Odkrycie ostatecznie potwierdza podejrzenia naukowców o aktywności wulkanicznej pod czapą lodową w zachodniej części Antarktyki. Kilka wulkanów takich, jak np. Mount Erebus, znajduje się wzdłuż wybrzeża Antarktydy i na przybrzeżnych wyspach, ale po raz pierwszy naukowcy odkryli wybuchający wulkan z dala od wybrzeża. Odkrycie zostało opisane w ostatnim wydaniu magazynu „Nature Geoscience".
To jest naprawdę złoty wiek odkrycia Antarktydy — powiedział Richard Aster, sejsmolog z Uniwersytetu Stanowego Kolorado, współautor badań. — Myślę, że nie ma wątpliwości, że jest więcej tego typu niespodzianek pod lodem.
Wulkan został odkryty przez przypadek. Naukowcy pracowali w ramach projektu badawczego POLENET (Polar Earth Observing Network, badania struktury płaszcza Ziemi). W 2010 roku zespół kierowany przez naukowców z Uniwersytetu Waszyngtońskiego w St. Louis spędził tydzień ciągnąc po śniegu sanie ze sprzętem monitorującym trzęsienie ziemi. Dosłownie pod stopami naukowców zatrzęsła się ziemia. Wstrząsy miały miejsce 25 do 40 km pod powierzchnią lodu.

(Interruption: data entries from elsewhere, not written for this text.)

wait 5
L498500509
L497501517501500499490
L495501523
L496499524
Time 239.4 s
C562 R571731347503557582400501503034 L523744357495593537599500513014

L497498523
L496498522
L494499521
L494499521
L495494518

— To ekscytująca historia — powiedziała Amanda Lough, główny autor artykułu z Uniwersytetu Waszyngtońskiego. — Choć nie było żadnych oznak eksplozji 1000- metrowe wybrzuszenie lodu sugeruje, że wulkan wielokrotnie wyrzucał masy lawy w przeszłości i uformowało się wzgórze.